Фабрика офицеров - Кирст Ганс Гельмут (библиотека электронных книг TXT) 📗
— Да-да, разумеется!
— Выходит, и у тебя сложилось впечатление, что для него не существует ничего святого, ни рейха, ни даже фюрера?
— Точно так! — машинально согласился Амфортас.
— А раз это так, — в голосе Хохбауэра появились требовательные нотки, — изложи все это на бумаге. Ну, скажем, в форме рапорта или донесения.
— Но… — жалко пролепетал ошеломленный фенрих, вытаращив испуганно глаза. — Но ведь этого нельзя…
— Можно, Амфортас, можно и нужно. Это я тебе говорю со всей серьезностью. Напиши подробно все, что ты мне только что сказал. Бумагу эту я возьму себе.
— Ну а что будет дальше, Хохбауэр, после того как я это сделаю?
— А в дальнейшем, Амфортас, ты должен целиком положиться на меня.

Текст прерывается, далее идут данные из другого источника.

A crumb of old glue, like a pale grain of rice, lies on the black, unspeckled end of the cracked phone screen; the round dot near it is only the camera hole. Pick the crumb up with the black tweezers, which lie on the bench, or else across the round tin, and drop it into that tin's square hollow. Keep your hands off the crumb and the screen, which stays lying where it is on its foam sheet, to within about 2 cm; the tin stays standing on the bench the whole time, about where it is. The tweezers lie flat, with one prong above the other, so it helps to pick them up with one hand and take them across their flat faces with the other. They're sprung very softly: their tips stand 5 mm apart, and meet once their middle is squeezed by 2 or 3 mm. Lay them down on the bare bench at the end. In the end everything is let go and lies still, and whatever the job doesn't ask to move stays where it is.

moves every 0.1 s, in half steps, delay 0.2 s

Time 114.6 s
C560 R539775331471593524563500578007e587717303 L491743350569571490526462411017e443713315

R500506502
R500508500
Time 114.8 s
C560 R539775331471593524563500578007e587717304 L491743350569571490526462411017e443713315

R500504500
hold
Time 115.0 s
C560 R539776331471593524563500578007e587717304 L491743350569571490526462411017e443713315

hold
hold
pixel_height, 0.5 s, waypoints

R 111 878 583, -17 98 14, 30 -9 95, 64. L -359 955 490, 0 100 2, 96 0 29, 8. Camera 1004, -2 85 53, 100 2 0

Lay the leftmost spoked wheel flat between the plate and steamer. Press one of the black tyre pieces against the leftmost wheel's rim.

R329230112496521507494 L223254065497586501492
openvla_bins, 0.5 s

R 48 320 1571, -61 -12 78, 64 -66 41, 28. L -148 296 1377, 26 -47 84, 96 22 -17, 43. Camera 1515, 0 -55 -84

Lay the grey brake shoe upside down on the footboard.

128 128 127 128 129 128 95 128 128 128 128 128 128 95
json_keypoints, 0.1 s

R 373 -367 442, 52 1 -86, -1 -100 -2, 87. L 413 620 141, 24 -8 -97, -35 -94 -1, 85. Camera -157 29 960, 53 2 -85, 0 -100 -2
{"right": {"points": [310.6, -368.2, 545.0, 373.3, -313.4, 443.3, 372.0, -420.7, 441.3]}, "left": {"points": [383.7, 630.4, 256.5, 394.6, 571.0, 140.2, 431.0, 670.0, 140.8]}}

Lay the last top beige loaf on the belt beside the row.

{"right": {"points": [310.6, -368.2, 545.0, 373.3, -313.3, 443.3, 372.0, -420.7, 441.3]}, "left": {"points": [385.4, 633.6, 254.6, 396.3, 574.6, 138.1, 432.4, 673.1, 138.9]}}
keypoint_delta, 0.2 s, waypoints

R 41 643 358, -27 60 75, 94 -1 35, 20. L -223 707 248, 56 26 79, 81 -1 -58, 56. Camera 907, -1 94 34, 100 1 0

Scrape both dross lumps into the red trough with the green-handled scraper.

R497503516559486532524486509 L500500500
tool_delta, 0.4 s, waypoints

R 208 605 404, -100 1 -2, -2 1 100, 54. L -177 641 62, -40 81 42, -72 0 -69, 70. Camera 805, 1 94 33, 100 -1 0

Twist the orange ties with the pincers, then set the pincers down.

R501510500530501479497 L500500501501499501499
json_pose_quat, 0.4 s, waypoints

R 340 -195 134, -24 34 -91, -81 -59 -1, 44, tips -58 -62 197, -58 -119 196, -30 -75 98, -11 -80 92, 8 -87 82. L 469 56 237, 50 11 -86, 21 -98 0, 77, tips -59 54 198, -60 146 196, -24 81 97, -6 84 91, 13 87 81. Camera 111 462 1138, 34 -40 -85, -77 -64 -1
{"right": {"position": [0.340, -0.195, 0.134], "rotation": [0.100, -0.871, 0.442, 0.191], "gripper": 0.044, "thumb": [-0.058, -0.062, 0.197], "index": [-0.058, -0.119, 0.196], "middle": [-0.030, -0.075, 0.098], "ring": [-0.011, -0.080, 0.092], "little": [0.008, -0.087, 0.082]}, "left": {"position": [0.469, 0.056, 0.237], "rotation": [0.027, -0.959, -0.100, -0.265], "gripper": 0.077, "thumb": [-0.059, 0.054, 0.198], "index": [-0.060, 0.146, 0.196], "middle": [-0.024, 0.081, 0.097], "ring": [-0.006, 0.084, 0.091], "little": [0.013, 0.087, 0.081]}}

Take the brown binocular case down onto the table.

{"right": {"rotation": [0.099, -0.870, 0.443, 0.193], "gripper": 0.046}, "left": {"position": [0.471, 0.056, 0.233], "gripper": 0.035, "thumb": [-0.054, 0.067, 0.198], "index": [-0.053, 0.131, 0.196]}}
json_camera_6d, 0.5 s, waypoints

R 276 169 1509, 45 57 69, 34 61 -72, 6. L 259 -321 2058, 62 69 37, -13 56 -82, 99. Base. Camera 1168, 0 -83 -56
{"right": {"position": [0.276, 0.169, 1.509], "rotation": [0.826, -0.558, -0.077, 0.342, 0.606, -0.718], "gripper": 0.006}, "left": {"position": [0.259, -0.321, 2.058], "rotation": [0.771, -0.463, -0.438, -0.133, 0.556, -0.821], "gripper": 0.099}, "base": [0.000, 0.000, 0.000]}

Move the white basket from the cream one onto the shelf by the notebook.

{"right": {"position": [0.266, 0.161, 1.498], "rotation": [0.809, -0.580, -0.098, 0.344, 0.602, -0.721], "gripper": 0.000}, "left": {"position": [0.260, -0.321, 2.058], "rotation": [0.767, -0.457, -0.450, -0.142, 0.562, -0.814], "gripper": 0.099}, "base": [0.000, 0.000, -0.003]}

В конце концов, ты мой друг и коллега. — Проговорив это, Хохбауэр смерил друга презрительным взглядом. — Или, быть может, ты не хочешь?
— Нет, — с трудом произнес Амфортас. — Я этого не могу сделать. И ты не должен требовать от меня этого. Хватит подлостей!
Хохбауэр осмотрелся вокруг, хотя, кроме них, в комнате все еще никого не было и им никто не мог помешать, так как обеденный перерыв все еще не кончился. К тому же двое остальных обитателей этой комнаты в тот день находились в наряде.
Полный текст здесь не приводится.